HARD FIGHT: Ollie the Amamoor pelican recovers from a serious wound, with the help of the Sunshine Coast based Twinnies pelican rescue and its carers, Bridgette and Paula Powers.
HARD FIGHT: Ollie the Amamoor pelican recovers from a serious wound, with the help of the Sunshine Coast based Twinnies pelican rescue and its carers, Bridgette and Paula Powers. Twinnies Pelican Rescue

Wounded Amamoor pelican makes brave recovery

ONE thing about Mary Valley residents - they don't give up.

That includes the pelicans.

Former Queensland premier Peter Beattie found out about that tenacious streak when he tried to build the Traveston Crossing dam.

And whatever tried to kill a very determined pelican named Ollie no doubt learned a lesson too.

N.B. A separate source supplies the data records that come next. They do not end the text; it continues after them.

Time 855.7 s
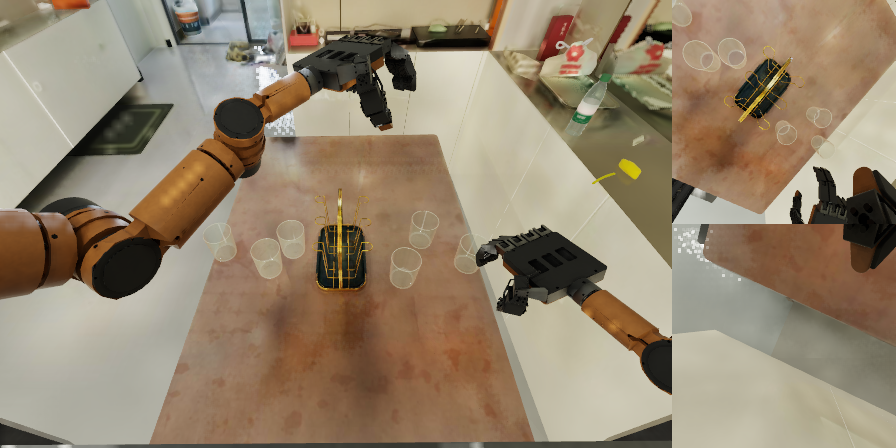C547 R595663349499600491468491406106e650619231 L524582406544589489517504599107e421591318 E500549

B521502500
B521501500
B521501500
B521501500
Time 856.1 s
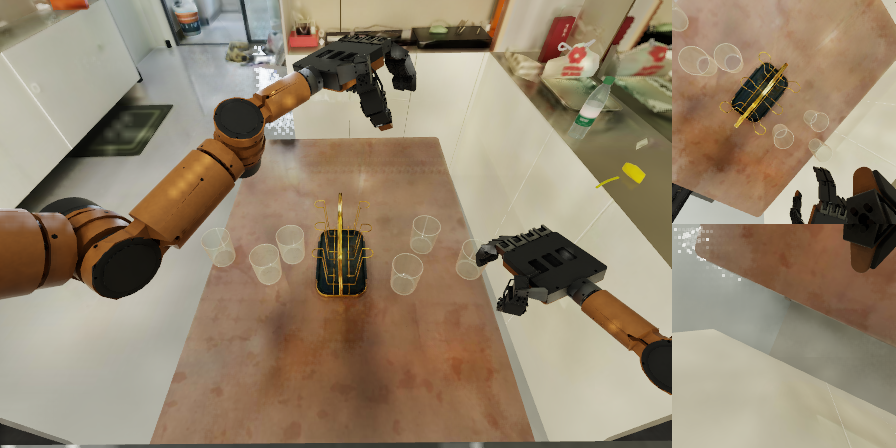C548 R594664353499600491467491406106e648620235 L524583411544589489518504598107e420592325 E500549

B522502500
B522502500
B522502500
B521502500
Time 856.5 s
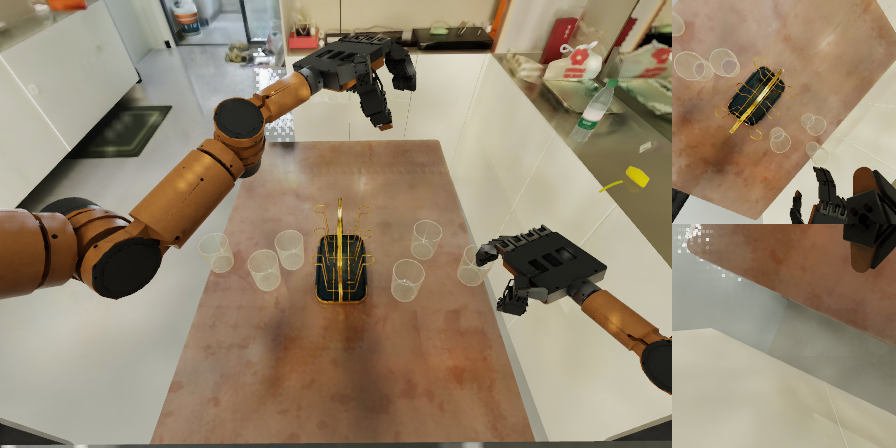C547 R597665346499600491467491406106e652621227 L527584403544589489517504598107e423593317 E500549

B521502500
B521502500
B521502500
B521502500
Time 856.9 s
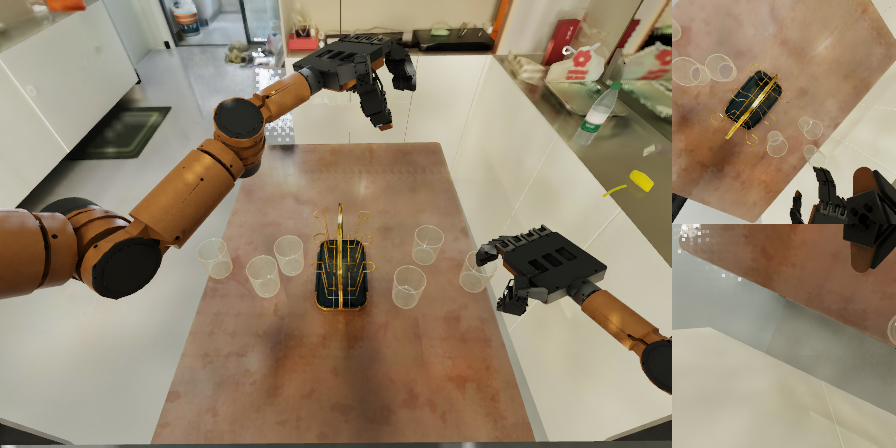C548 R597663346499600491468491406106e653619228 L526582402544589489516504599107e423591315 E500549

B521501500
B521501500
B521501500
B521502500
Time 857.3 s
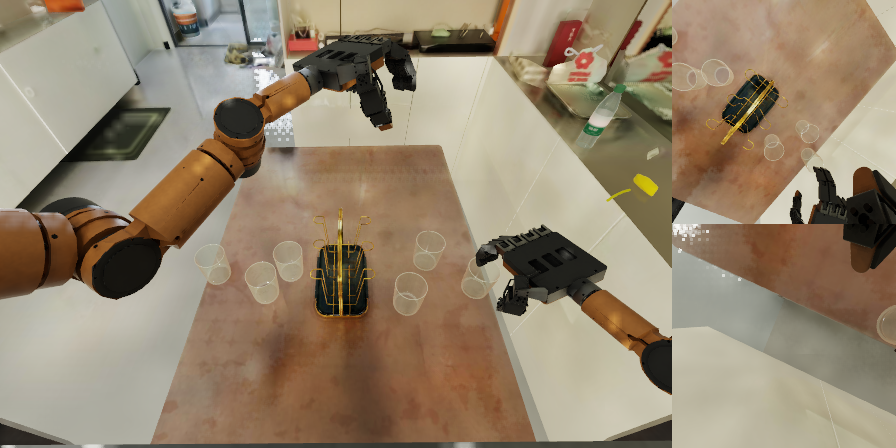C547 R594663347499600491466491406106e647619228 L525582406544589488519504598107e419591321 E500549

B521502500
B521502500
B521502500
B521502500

Fortunately, Ollie was not alone in his hard-fought comeback from what should have been a fatal injury - nothing less than a slashed throat.

It was about six weeks ago that Twinnies Pelican and Sea Bird Rescue came across Ollie.

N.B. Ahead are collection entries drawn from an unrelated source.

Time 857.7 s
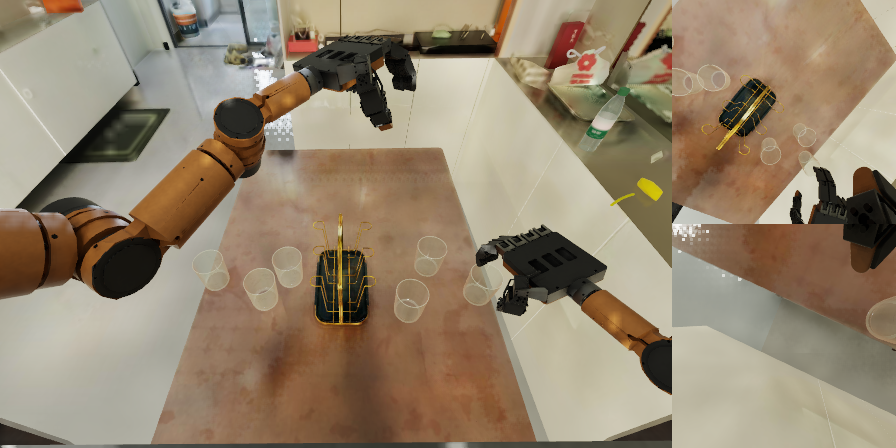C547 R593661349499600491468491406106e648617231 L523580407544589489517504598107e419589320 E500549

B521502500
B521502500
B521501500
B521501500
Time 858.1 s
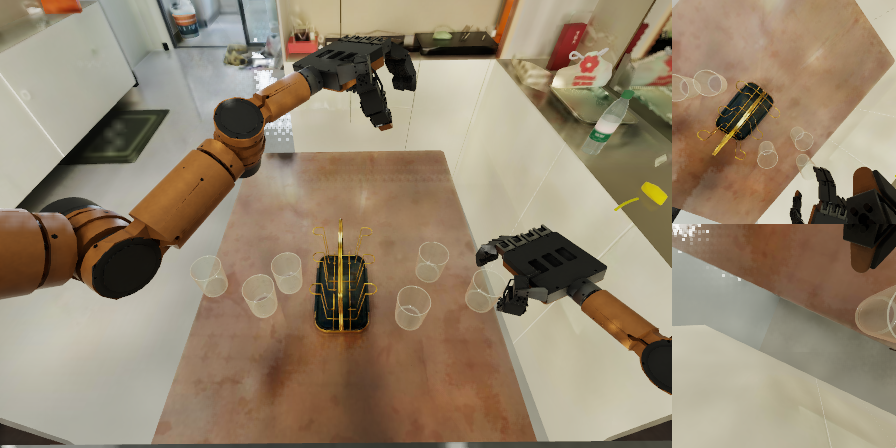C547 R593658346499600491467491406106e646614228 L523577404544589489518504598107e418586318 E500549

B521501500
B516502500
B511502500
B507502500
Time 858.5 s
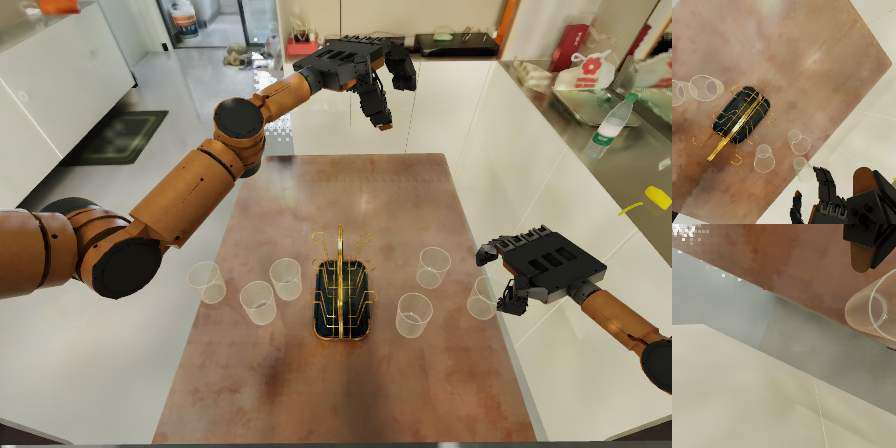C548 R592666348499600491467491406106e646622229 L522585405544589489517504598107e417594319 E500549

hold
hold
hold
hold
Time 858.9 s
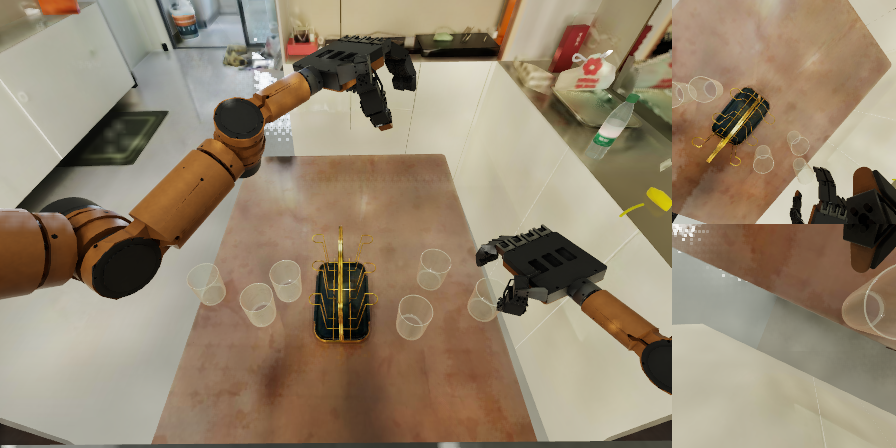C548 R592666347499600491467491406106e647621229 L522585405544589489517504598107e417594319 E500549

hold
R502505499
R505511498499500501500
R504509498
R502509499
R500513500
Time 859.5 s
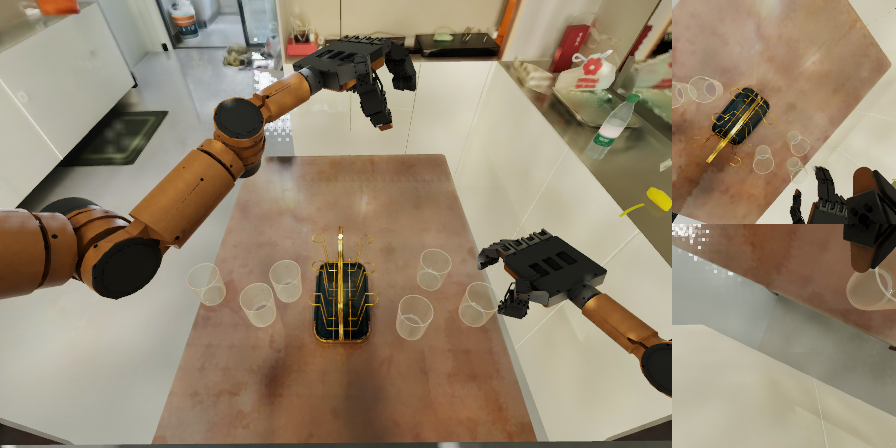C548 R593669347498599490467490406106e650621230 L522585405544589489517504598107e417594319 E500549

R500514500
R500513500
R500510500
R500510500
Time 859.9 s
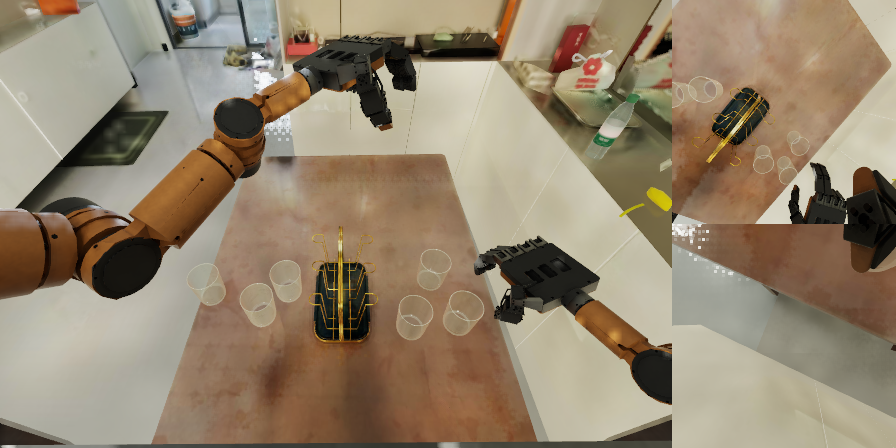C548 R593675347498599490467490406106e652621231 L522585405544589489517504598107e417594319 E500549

Twinnies is, as the name implies, a joint venture by Sunshine Coast identical twins Bridgette and Paula Powers, who specialise in saving sick and injured sea birds.

Ollie seems to have been attacked by a dog or other predator.

But even injured, this hardened Mary Valley pelican seems to have been tougher than its attacker would've guessed.

Paula said the attack left Ollie with a hole torn in the neck, right through to the gullet.

Though horrible to contemplate, food and water Ollie tried to swallow simply dropped out through the hole, leaving her dehydrated and starving.

"We offered her fish but it just fell out through the hole,” Paula said.

"Her injury was about five days old and she had lost about 5kg (most of her body weight) in that time. Her normal weight would have been about 6kg.

"The man who found Ollie knew there was something wrong and I'm glad he phoned us, because she would have died in a day or two.

"When we approached her she tried to escape, so we had to pounce on her.

"She was weak and lethargic and we had to syringe water into her throat.

"Probably she was too weak to fly away when we arrived.”

Possibly Ollie was defending eggs or chicks, because she appeared to be returning from breeding and having a rest on the Amamoor property where she was found.

But now Ollie is on the mend, even if the recovery is not yet complete.

"She still has a little hole but it is healing,” Paula said.

"She is a sub-adult, about eight or nine years old. She knew we were helping her the whole way and she didn't snap at us .

"The pelican population is dwindling.

"It was a dog attack we think. A gentleman called us and he was shocked at the injury.”

Meanwhile, Ollie is making a good recovery and should be ready to fly away soon.